The one-component developer to be used includes the non-magnetic
one-component developer and the magnetic one-component developer
formed by about 0.1 through 0.5 .mu.m of magnetic particles
contained in the toner. Both of them can be used.
The developer can be mixed with a carrier and can be used as a
two-component developer. Examples of the carrier are conventional
magnetic particles as exemplified by metals such as iron, ferrite
and magnetite, and alloys between these metals and such metals as
aluminum. Use of the ferrite particles is preferred in particular.
The particle size of the aforementioned carrier is preferably 15
through 100 .mu.m in terms of mass-average particle size, more
preferably 25 through 80 .mu.m.
The carrier particle size can be measured typically by the laser
diffraction type particle size distribution measuring instrument
"Helos" (by Sympatec Inc.).
The preferred carrier is the one whose magnetic particles are
coated further with resin, or the so-called resin dispersed carrier
wherein magnetic particles are dispersed in resin. There is no
particular restriction to the type of the resin for coating. For
example, olefin resin, styrene resin, styrene-acrylic resin,
silicone resin, ester resin, or fluorine-containing polymer resin
are often used. Further, there is no particular restriction to the
type of the resins for constituting the resin dispersed carrier.
The conventionally known resins can be used.
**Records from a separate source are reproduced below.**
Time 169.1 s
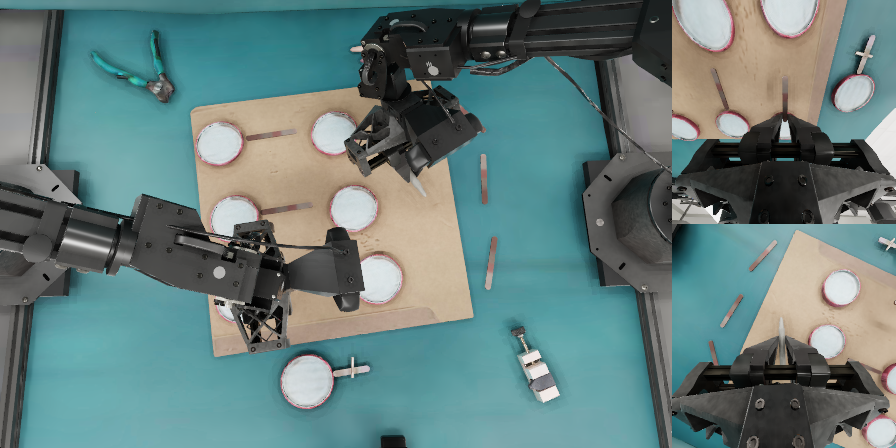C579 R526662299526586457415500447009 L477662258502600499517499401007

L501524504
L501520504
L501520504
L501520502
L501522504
Examples are
styrene-acrylic resin, polyester resin, fluorine resin, and phenol
resin. The carrier coated with styrene-acrylic resin out of these
examples is preferably used because of the excellent performances
in preventing the external additive agent from being separated, or
in enhancing durability.
An image forming apparatus to which the organic photoreceptor of
the present invention may be applied is described.
The image forming apparatus 1 shown in FIG. 1 is a digital type
image forming apparatus, and is structured by an image reading
section A, image processing section B (not shown), image forming
section C, and transfer sheet conveyance section D.
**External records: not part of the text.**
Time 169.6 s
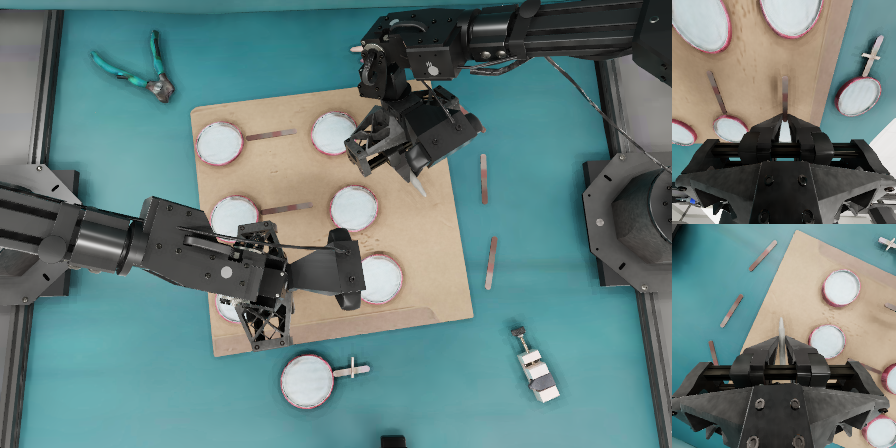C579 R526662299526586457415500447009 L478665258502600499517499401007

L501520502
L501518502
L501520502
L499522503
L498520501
An automatic document feeding unit to automatically convey
documents is provided on the upper portion of the image reading
section A, and the documents placed on a document placement board
11 is separated one by one sheet and conveyed by a document
conveyance roller 12, and an image is read at a reading position
13a. The document, after reading is completed, is delivered by the
document conveyance roller 12 onto a document sheet delivery tray
14.
An image of the document when it is placed on a platen glass 13, is
read out by a reading operation at a speed of v of the first mirror
unit 15 which is composed of an illumination lamp and the first
mirror, and by a moving exposure at a speed of v/2 of the second
mirror unit 16 in the same direction which is composed of the
second mirror and the third mirror, which are positioned in
V-letter shape, wherein the first mirror unit 15 and the second
mirror unit constitute a scanning optical system.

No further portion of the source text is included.